Training (from June 1971 to September 1998), testing (from October 1998 to July 2004) and validation (from August 2004 to May 2010) for LSTM-RNN

Fig. 5
figure 5

Training (from June 1971 to September 1998), testing (from October 1998 to July 2004) and validation (from August 2004 to May 2010) for RNN

Fig. 6
figure 6

Training (from June 1971 to July 2004) and validation (from August 2004 to May 2010) for naïve method

Fig. 7
figure 7

Scatterplot of the forecasted versus their corresponding observed Q75 values for LSTM-RNN in the validation period

Fig. 8
figure 8

Scatterplot of the forecasted versus their corresponding observed Q75 values for RNN in the validation period

Fig. 9
figure 9

Scatterplot of the forecasted versus their corresponding observed Q75 values for naïve method in the validation period

Conclusions

An effort was made in this paper to explore the suitability of LSTM-RNN over RNN for hydrological time series. As a case study, monthly low-flow discharge data are used to implement the forecasting models. The standard statistical performance evaluation measures are adopted to evaluate the performances of various models applied.
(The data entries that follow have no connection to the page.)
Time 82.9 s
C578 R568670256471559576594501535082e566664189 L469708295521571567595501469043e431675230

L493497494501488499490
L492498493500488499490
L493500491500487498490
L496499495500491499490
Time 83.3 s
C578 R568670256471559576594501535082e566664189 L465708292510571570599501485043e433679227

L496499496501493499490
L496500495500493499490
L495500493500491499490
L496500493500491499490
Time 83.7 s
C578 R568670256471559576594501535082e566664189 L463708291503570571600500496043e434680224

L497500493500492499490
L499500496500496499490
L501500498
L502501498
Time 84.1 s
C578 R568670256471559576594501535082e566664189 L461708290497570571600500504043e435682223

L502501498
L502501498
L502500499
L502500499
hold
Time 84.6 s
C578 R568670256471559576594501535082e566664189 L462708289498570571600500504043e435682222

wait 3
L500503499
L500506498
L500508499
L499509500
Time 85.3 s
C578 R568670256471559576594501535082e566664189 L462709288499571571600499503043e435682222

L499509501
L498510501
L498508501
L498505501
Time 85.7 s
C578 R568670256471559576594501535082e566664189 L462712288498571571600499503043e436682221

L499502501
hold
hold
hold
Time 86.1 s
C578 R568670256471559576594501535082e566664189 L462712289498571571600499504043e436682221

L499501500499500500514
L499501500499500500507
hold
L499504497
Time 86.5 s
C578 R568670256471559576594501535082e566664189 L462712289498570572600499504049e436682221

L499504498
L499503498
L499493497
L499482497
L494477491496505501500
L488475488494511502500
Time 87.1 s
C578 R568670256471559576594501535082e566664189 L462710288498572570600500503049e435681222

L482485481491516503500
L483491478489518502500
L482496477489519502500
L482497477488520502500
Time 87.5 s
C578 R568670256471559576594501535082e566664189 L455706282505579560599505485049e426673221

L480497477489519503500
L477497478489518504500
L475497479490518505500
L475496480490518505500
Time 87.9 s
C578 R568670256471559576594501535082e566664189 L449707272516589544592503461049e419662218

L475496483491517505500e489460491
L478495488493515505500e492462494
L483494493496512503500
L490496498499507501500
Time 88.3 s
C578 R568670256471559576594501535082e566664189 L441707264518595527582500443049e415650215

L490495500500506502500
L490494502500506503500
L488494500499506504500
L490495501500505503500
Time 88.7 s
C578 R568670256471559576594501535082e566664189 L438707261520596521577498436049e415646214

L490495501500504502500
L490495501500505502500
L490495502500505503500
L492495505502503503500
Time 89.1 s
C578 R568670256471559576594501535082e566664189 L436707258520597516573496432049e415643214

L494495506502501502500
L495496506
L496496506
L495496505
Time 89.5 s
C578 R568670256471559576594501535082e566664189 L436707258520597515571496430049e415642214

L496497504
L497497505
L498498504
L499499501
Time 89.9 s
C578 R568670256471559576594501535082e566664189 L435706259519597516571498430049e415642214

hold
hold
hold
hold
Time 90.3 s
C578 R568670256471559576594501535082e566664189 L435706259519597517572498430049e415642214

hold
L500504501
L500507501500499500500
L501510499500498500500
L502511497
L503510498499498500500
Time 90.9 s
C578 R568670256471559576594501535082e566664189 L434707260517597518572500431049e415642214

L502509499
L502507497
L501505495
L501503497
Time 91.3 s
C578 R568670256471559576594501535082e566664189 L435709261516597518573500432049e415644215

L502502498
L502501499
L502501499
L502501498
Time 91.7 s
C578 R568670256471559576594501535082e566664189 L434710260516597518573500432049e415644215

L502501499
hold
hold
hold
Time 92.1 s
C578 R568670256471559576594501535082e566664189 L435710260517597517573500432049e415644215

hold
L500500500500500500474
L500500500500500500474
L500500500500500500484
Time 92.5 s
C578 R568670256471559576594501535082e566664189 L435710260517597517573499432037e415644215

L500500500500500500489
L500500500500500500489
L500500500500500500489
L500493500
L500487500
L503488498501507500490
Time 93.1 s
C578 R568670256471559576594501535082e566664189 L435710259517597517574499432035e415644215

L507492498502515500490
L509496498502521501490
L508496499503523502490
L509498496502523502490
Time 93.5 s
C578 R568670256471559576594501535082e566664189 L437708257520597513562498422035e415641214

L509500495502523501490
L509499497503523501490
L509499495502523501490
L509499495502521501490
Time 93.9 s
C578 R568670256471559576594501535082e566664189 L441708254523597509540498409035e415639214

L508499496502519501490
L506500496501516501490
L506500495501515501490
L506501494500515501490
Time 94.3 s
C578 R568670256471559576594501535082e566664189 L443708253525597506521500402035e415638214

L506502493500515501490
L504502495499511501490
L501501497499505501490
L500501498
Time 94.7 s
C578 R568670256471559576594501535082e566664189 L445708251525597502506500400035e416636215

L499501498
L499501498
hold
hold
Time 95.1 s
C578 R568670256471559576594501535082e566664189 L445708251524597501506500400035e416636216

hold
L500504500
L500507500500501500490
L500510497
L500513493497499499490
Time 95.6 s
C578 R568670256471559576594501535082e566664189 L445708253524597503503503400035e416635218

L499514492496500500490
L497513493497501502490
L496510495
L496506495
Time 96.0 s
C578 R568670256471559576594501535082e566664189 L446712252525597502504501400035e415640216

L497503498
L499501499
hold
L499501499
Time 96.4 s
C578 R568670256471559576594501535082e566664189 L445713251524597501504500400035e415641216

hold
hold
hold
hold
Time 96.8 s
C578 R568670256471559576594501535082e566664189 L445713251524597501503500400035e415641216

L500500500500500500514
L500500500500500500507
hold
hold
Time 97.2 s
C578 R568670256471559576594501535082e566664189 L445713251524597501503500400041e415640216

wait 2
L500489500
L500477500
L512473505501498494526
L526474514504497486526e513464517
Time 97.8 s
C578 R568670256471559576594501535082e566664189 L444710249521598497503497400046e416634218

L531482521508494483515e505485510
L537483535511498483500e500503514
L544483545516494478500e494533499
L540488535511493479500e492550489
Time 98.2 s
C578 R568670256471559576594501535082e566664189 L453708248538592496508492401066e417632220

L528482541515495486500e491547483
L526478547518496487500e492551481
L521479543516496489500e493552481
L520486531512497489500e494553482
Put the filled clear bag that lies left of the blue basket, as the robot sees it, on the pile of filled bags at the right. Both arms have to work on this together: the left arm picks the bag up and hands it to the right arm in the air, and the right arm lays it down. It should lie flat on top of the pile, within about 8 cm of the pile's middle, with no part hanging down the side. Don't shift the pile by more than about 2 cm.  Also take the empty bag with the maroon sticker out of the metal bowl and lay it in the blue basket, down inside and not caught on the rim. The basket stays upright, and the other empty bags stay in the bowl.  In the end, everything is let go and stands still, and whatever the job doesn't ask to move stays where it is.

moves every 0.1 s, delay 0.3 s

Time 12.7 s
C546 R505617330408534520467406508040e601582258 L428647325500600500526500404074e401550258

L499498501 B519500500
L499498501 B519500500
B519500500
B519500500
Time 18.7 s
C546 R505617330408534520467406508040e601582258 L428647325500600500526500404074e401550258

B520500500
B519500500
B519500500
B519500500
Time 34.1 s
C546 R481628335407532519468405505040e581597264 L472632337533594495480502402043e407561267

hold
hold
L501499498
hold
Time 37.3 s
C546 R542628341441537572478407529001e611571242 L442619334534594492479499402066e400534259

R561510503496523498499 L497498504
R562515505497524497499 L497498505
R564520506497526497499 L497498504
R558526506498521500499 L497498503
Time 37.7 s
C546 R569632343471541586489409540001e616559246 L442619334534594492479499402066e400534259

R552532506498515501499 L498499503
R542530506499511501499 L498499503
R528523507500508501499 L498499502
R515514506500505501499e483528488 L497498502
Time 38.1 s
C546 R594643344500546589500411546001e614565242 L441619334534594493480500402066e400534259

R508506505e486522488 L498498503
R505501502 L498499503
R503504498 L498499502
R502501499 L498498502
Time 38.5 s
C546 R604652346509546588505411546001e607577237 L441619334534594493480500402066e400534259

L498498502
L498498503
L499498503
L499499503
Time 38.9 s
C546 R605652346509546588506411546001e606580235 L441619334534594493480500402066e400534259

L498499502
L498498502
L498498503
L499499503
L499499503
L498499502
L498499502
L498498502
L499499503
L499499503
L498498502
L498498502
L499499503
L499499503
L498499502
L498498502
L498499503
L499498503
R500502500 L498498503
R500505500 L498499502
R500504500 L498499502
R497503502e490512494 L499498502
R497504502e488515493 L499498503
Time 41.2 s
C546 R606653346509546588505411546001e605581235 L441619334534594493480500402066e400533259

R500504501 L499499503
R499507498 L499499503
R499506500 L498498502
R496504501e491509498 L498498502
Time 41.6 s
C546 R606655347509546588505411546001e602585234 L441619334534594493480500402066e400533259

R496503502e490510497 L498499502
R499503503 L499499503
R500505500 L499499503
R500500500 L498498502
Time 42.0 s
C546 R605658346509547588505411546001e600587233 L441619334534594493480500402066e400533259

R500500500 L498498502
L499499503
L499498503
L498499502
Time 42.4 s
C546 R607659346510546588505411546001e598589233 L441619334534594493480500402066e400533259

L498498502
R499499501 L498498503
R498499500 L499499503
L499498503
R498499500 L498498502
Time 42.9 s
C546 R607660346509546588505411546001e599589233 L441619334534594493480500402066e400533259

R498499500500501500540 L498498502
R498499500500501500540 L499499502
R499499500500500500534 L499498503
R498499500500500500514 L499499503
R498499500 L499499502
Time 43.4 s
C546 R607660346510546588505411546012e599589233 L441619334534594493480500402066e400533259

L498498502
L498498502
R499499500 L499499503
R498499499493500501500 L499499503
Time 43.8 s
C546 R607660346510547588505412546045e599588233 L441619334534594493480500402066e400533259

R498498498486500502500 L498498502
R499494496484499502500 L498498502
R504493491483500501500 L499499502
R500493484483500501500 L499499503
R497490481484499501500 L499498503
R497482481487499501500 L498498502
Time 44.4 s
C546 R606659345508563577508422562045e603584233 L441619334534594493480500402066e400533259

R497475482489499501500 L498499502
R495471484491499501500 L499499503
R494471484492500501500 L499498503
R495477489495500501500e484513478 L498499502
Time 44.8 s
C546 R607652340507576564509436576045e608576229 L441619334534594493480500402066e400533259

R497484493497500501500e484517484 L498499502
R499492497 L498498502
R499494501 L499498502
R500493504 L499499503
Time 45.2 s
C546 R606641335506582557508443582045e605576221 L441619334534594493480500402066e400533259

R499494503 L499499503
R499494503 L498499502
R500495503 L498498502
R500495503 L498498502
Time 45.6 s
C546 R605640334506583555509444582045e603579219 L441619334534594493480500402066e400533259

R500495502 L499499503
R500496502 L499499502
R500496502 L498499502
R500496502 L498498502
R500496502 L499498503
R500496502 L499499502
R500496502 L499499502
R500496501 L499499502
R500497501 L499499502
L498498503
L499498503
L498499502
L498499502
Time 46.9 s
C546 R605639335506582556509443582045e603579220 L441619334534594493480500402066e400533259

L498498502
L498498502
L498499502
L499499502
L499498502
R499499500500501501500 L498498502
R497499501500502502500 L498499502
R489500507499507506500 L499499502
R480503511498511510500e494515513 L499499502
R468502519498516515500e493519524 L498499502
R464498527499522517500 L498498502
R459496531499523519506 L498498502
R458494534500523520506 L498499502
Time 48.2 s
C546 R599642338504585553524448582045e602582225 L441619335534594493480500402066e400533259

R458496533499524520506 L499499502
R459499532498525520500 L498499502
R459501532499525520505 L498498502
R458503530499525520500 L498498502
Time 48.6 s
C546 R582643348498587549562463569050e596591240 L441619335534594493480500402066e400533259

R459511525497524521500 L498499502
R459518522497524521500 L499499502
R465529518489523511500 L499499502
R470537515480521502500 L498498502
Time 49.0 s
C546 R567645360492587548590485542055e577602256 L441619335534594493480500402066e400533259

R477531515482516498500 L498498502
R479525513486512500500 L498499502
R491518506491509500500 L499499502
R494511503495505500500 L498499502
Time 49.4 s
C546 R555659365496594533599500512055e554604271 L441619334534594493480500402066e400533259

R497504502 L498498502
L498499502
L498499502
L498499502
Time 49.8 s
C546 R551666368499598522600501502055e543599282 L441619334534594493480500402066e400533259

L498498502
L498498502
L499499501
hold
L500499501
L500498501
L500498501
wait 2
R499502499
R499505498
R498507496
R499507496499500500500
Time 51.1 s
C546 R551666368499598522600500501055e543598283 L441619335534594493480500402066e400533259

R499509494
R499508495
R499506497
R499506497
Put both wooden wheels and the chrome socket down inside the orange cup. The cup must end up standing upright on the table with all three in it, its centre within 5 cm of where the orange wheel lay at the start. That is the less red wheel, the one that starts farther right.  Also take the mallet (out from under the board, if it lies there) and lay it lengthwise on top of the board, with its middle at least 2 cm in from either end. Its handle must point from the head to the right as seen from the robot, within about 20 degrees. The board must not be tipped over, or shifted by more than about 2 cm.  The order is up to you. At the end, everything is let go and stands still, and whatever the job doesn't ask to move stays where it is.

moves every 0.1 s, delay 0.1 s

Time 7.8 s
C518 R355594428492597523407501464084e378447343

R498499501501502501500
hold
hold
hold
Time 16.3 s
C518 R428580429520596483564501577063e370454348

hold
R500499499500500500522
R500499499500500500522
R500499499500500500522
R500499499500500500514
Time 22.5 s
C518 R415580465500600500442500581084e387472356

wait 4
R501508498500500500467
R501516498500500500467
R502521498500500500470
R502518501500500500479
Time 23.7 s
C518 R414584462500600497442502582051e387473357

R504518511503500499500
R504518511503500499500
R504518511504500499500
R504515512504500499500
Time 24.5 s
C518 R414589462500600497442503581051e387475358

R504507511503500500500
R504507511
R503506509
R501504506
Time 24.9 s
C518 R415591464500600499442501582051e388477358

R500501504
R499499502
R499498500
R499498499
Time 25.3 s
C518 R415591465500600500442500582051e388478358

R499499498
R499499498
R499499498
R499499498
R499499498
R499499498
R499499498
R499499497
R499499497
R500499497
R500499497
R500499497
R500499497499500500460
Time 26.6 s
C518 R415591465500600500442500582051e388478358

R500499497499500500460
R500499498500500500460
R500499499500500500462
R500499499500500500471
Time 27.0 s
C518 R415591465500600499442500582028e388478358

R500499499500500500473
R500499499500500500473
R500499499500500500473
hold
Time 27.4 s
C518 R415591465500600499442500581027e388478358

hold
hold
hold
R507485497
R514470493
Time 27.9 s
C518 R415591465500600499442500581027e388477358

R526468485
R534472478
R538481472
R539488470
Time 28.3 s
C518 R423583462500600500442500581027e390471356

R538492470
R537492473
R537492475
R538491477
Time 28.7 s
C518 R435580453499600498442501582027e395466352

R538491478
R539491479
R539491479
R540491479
LSTM-RNN’s ability to forget, remember and update the information pushes it one-step ahead of RNN. The results obtained in this study indicate that the LSTM-RNN method can be used to model low-flow HTS at Basantapur station in the Mahanadi River basin, India, and can give satisfactory performance over RNN and naïve method. LSTM-RNN is well-suited to learn from experience to classify, process and predict time series given time lags of unknown size and bound between important events. Time series prediction involves processing of patterns that evolve the appropriate response at a particular point in time and depends not only on the current value of the observable but also in the past.

Therefore, the results of the study are encouraging, and the authors advocate that LSTM-RNN approaches can be used in modeling the low-flow hydrological time series for the selected station, and this may provide some ideas for researchers and engineers who apply data-driven AI approaches for modeling low-flow hydrological time series forecasting. This work recommends the performance of such model can be improved for low-flow hydrological time series forecasting by adopting several stacked layers (multiple hidden LSTM layers) and a GRU (Gated Recurrent Unit) LSTM that would be scope of this work.